Published online by Cambridge University Press: 26 April 2006
We examine the linear stability of elliptical columns of uniform potential vorticity subject to two-dimensional (horizontal) straining within a rapidly rotating, stratified (quasi-geostrophic) fluid. We find that horizontal straining can promote the exponential growth of three-dimensional disturbances when the vortex height-to-width aspect ratio exceeds, qualitatively, three times the ratio of the Coriolis parameter to the buoyancy frequency. This instability is not related to the usual baroclinic instability which operates on shallow vortex columns whose potential vorticity changes sign with height. The nonlinear development of these instabilities is investigated numerically using a high-resolution contour surgery algorithm. Simulations are conducted for both a Boussinesq (ocean-like) fluid and a compressible (atmospheric-like) fluid having exponentially decreasing density with height. The simulations reveal a generic nonlinear development that results in a semi-ellipsoidal baroclinic vortex dome at the lower surface and, in the case of a Boussinesq fluid, another such dome at the upper surface.

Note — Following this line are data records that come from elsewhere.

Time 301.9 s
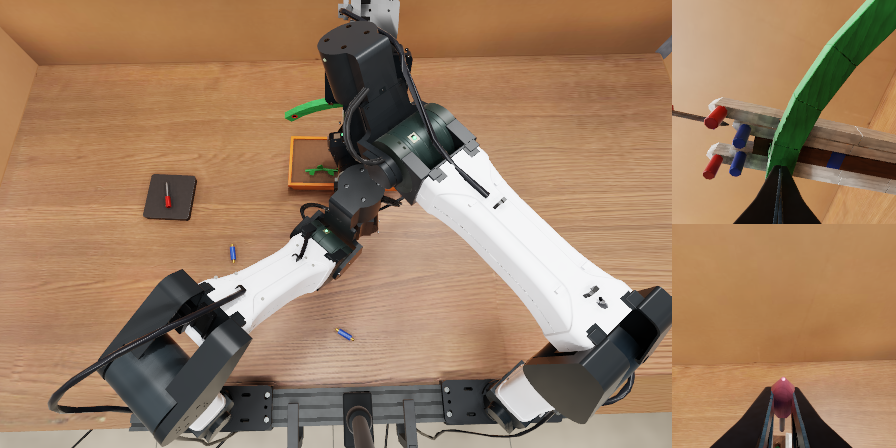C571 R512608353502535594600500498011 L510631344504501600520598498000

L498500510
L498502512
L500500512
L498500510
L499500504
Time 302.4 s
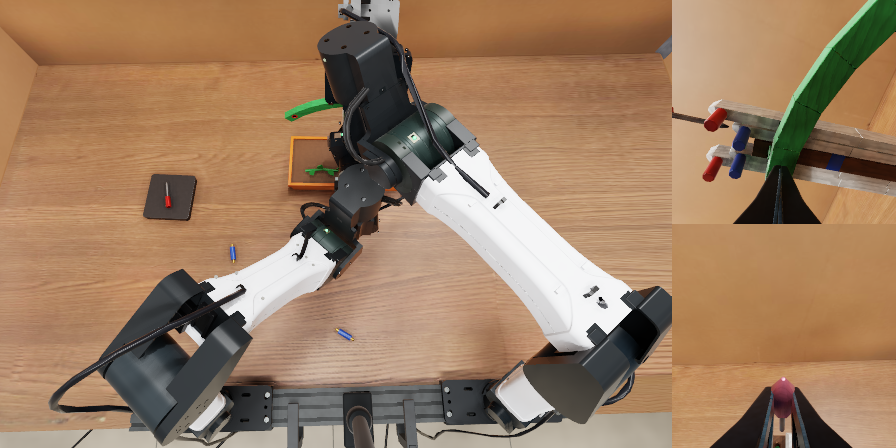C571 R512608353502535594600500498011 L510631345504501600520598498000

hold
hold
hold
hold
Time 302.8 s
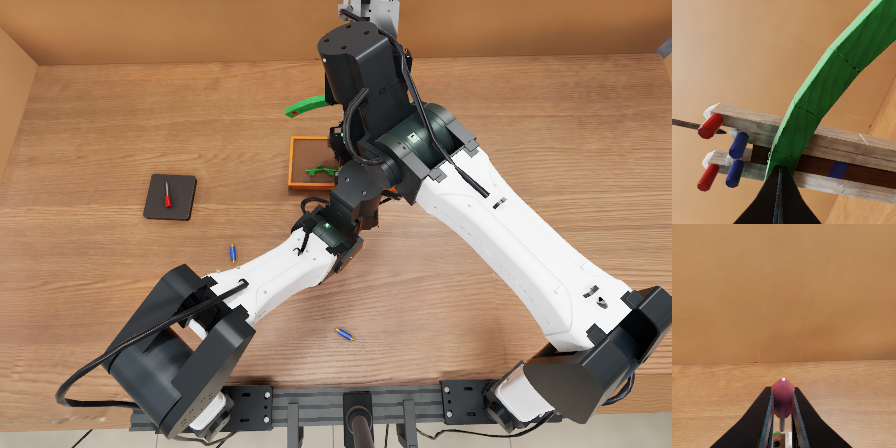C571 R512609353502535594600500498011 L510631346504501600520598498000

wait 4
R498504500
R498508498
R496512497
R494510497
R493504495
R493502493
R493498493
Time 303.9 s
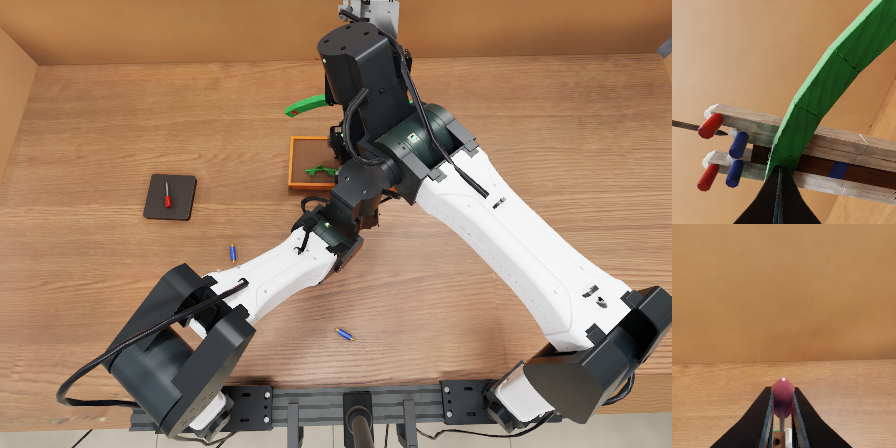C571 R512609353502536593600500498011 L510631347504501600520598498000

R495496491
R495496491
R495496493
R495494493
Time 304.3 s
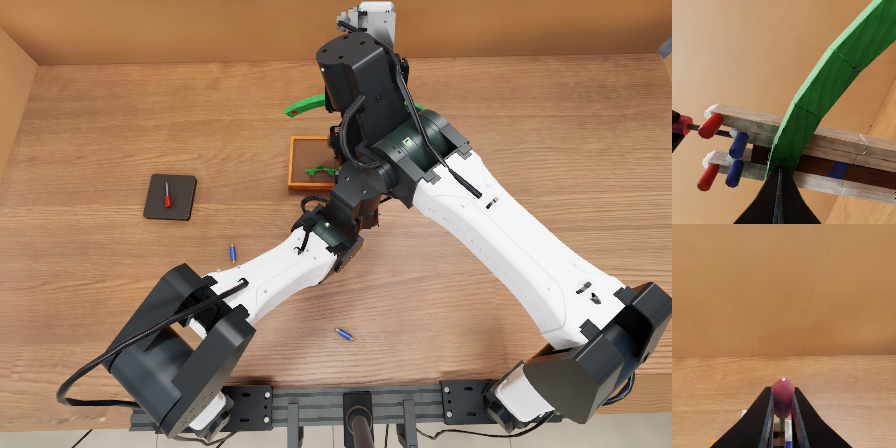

The related problem of two interacting vortex columns is also examined. A generic three-dimensional instability and nonlinear development occurs no matter how great the distance between the vortex columns, provided that they are sufficiently tall.
Our results may bear upon the observed structure of many atmospheric and oceanic vortices, whose height-to-width aspect ratios are consistent with our findings. Remarkably, even strongly ageostrophic vortices, such as tropical cyclones, fit the pattern. Our results furthermore re-open questions about the long-time nature of freely decaying quasi-geostrophic turbulence, for which recent simulations indicate a progressive two-dimensionalization by vortex alignment, while earlier simulations have indicated long-lived baroclinic vortices, not unlike what we find here.